Я детству сказал до свиданья - [5]
И высыпали на улицу все — и нарядная молодежь, и старички, и дети, а также лоботрясы, вроде меня.
Я в тот вечер тоже шатался по главной улице со своими дружками. Один из них был Миша Погодин, по прозвищу Синоптик — не из-за того, конечно, что он умел предсказывать погоду, а просто из-за фамилии. Синоптик был невысокий, белобрысый и отчаянно лохматый парень.

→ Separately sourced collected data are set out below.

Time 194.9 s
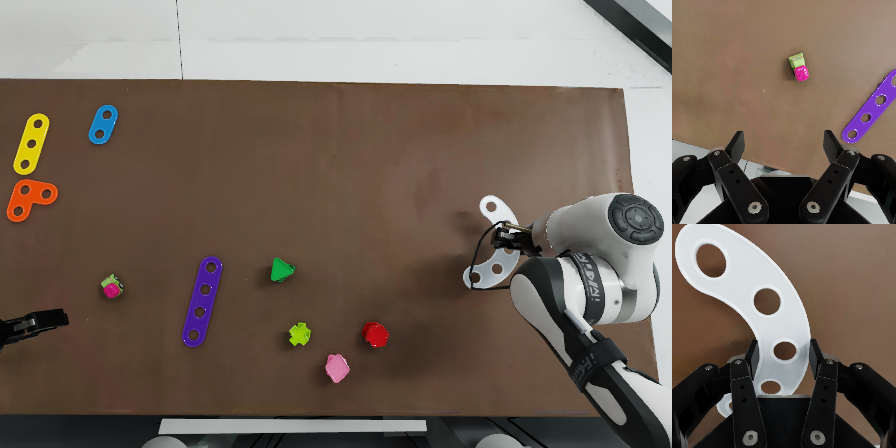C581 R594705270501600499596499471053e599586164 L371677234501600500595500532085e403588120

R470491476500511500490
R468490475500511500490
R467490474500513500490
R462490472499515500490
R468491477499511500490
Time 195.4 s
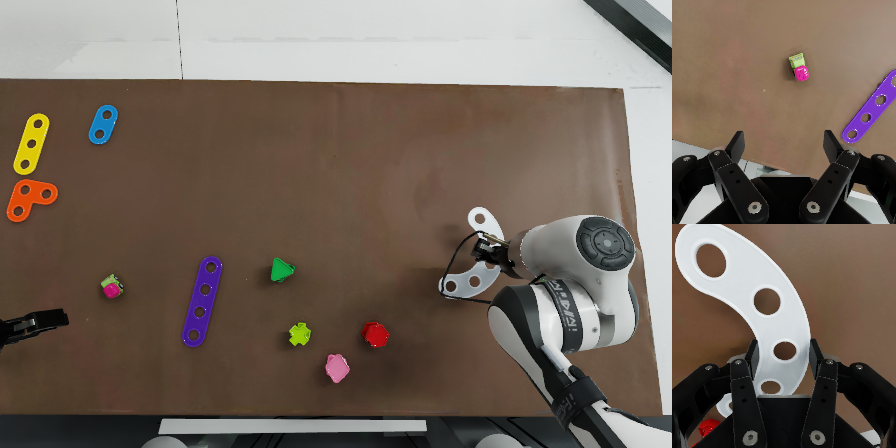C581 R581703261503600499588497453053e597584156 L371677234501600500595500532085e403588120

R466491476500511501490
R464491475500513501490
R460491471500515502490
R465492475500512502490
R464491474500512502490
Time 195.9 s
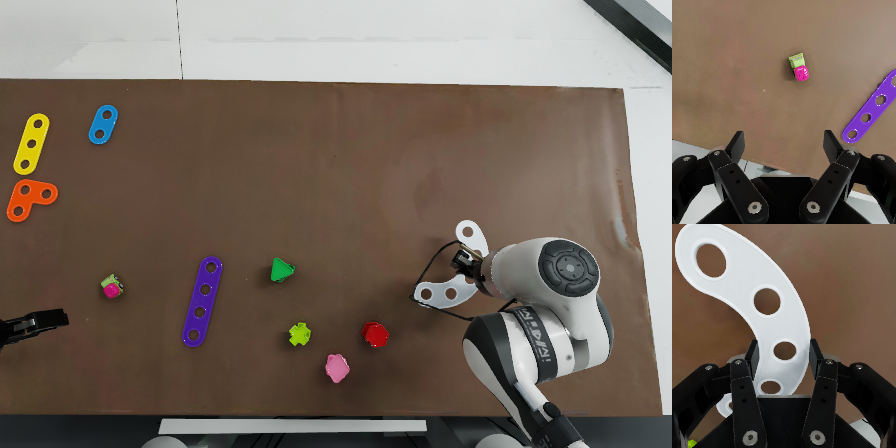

Второй дружок, Максуд Керимов, был коренастый, — сажень в плечах — с черной, просто даже смоляной шевелюрой. Один я в тот вечер был более или менее причесан, так как волосы мои не достигли еще должной длины. И, вероятно, поэтому глаза прохожих — тех, кому перевалило за тридцать — останавливались на мне более благосклонно, чем на моих товарищах, прическам которых я несказанно завидовал.
И мы, и все прохожие двигались неторопливо. Городская толпа явно наслаждалась вечером. Все замерло в природе. Верхушки тополей недвижно рисовались на блеклом, теряющем краски небе.
— Будет гроза, — сказал вдруг Синоптик, и мы засмеялись: Синоптик — и вдруг заговорил о погоде.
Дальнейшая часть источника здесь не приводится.